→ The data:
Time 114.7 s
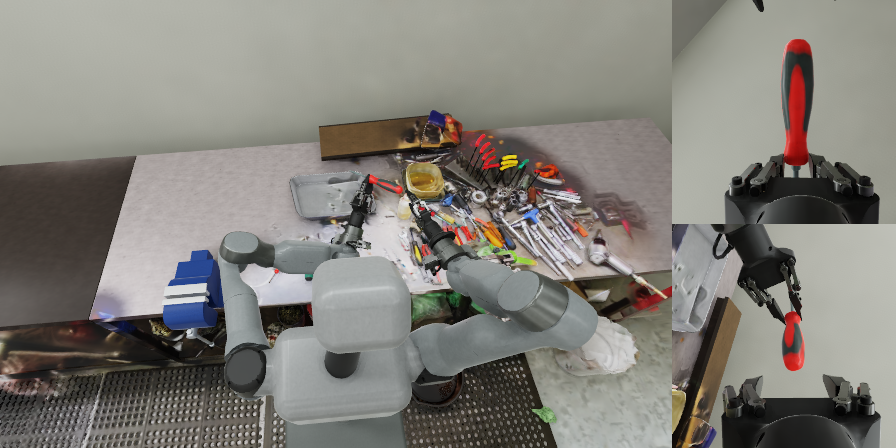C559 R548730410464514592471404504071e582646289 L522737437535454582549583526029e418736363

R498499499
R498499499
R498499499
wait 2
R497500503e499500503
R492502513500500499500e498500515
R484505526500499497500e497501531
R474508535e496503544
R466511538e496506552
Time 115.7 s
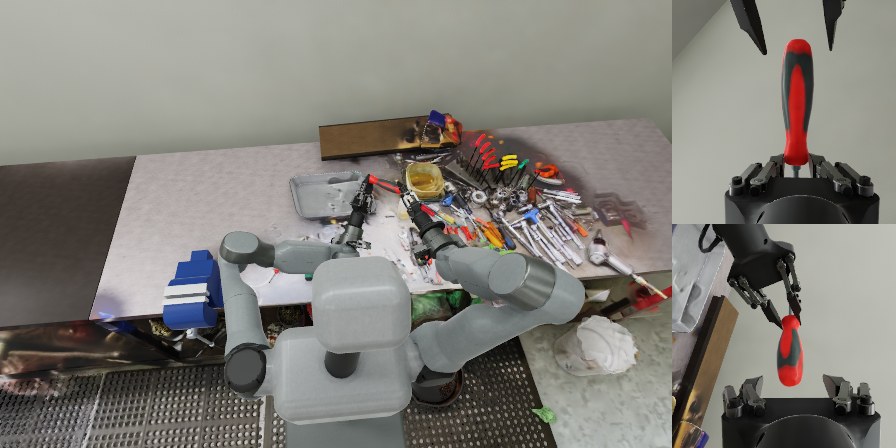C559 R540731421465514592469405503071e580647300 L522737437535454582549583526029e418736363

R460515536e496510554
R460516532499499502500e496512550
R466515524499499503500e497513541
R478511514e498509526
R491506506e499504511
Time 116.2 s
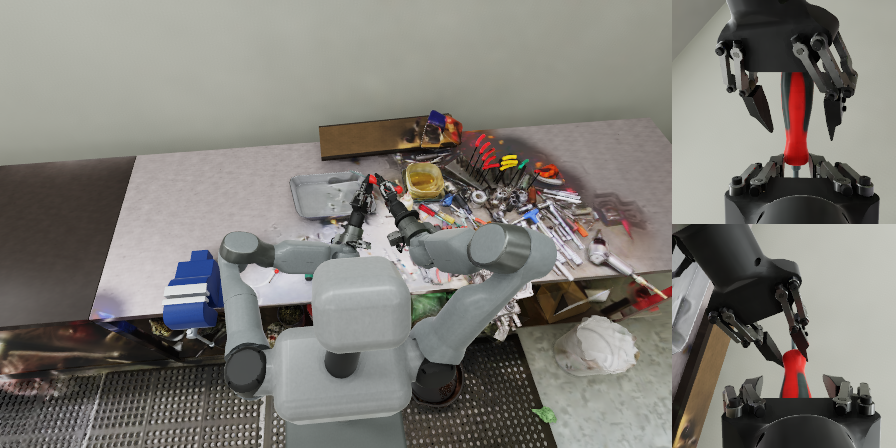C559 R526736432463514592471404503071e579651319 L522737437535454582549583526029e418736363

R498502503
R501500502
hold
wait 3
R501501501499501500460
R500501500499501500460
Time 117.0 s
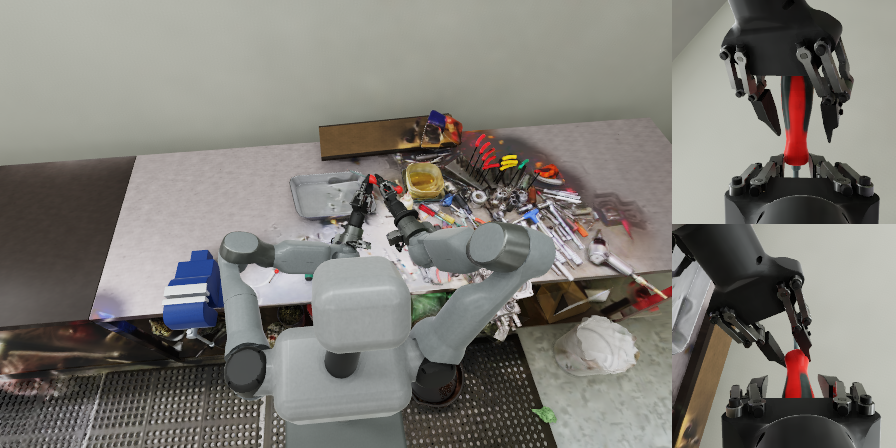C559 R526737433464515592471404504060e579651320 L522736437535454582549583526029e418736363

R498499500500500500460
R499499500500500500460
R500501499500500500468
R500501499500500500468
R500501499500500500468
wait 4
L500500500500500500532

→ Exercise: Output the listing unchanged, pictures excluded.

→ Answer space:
Time 114.7 s
C559 R548730410464514592471404504071e582646289 L522737437535454582549583526029e418736363

R498499499
R498499499
R498499499
wait 2
R497500503e499500503
R492502513500500499500e498500515
R484505526500499497500e497501531
R474508535e496503544
R466511538e496506552
Time 115.7 s
C559 R540731421465514592469405503071e580647300 L522737437535454582549583526029e418736363

R460515536e496510554
R460516532499499502500e496512550
R466515524499499503500e497513541
R478511514e498509526
R491506506e499504511
Time 116.2 s
C559 R526736432463514592471404503071e579651319 L522737437535454582549583526029e418736363

R498502503
R501500502
hold
wait 3
R501501501499501500460
R500501500499501500460
Time 117.0 s
C559 R526737433464515592471404504060e579651320 L522736437535454582549583526029e418736363

R498499500500500500460
R499499500500500500460
R500501499500500500468
R500501499500500500468
R500501499500500500468
wait 4
L500500500500500500532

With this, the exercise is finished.